If, therefore, the superficially religious had Jesus’ harshest words reserved for them, then next in line for harsh treatment by Jesus were the very wealthy who neglected the Poor and needy. Wealth, like many things in life, is neutral. It is our attitude towards wealth that multiplies its effect, negatively or positively. So wealth hoarded by the well-off, marks his soul for shrinkage. In the story of the rich man and Lazarus (Luke 16:19-31), the wealthy man who went to hell had to beg for the beggar to bring relief to his posthumous suffering.
Anyone truly following the ethic in Jesus’ practice of religion would never really stay wealthy, but would give away a great deal of his possessions for humanitarian relief. The common good of the larger community overrides personal wealth. As he denounces social injustice and greed, therefore, Jesus calls on the wealthy and the powerful to use their privilege to benefit others.
In all this, what Jesus clearly wants is for us to know that God’s blessings and eternal judgment are not contingent upon adherence to things like Sabbath laws, or dietary laws, or even sexual norms, or any superficial faith-claims.
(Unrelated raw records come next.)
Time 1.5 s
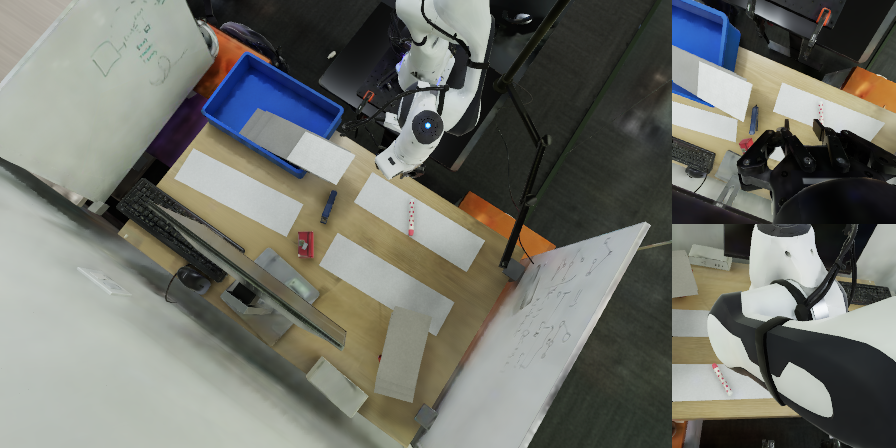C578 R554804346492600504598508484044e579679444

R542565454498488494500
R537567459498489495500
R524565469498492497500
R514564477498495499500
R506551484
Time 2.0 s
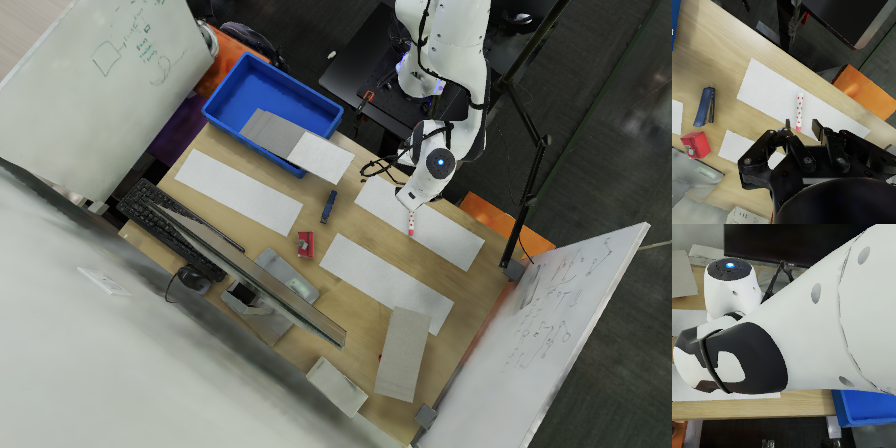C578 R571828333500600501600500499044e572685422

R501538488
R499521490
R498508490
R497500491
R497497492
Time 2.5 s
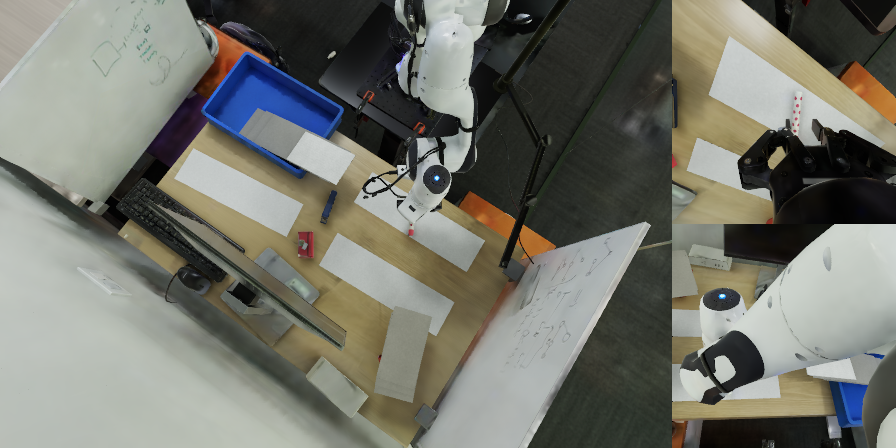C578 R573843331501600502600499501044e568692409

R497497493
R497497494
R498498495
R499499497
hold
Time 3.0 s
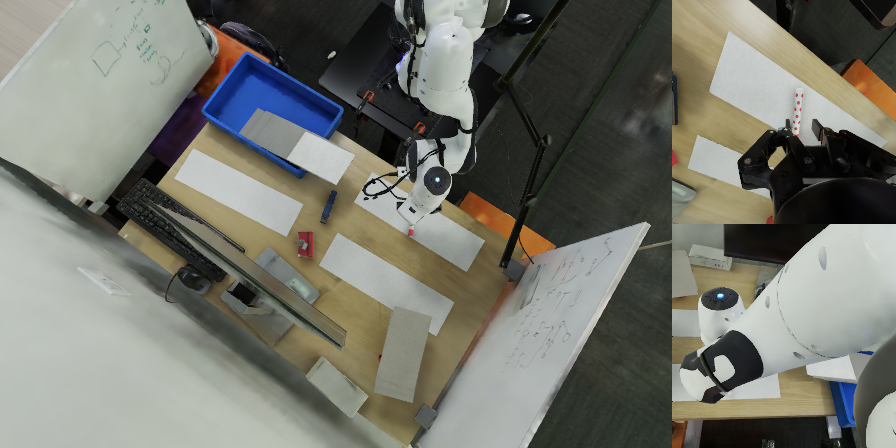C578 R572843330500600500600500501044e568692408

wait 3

Our final destiny, he intimates, shall depend on how well we attend to our fellow human beings, especially the Poor and needy in different aspects and circumstances of human life (Matthew 25).
We see in Pope Francis, a clear and consistent attempt to abide by Jesus’ wishes. Do we see any resemblance to Jesus in those leaders who rail against Pope Francis by speaking loudly about strict church doctrines and harsh church laws, but would not lift a finger to lessen the burden on people caught in difficult circumstances or so-called “irregular” relationships? To those who have emailed us or spoken to us about their concerns over some seemingly reputable church leaders taking Pope Francis to task on his pastoral approach, even accusing him of doctrinal heresy, we assure them that closely following Jesus of Nazareth portrayed in the Gospels, Pope Francis’ pastoral approach is love-based and not rule-based.